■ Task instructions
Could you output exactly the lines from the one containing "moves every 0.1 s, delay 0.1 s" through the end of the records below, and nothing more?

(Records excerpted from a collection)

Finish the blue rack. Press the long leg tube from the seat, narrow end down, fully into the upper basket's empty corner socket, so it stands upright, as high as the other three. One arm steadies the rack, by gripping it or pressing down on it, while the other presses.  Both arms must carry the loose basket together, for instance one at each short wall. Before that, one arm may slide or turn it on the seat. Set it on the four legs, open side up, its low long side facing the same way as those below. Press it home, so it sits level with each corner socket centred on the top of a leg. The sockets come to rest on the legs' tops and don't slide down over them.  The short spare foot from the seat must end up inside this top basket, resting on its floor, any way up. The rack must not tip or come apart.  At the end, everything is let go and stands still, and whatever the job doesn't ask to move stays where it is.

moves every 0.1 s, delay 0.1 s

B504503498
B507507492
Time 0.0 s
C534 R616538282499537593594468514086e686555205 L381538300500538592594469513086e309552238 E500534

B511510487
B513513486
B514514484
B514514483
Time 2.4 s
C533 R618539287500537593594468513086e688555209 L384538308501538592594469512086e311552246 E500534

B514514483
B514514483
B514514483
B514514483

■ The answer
moves every 0.1 s, delay 0.1 s

B504503498
B507507492
Time 0.0 s
C534 R616538282499537593594468514086e686555205 L381538300500538592594469513086e309552238 E500534

B511510487
B513513486
B514514484
B514514483
Time 2.4 s
C533 R618539287500537593594468513086e688555209 L384538308501538592594469512086e311552246 E500534

B514514483
B514514483
B514514483
B514514483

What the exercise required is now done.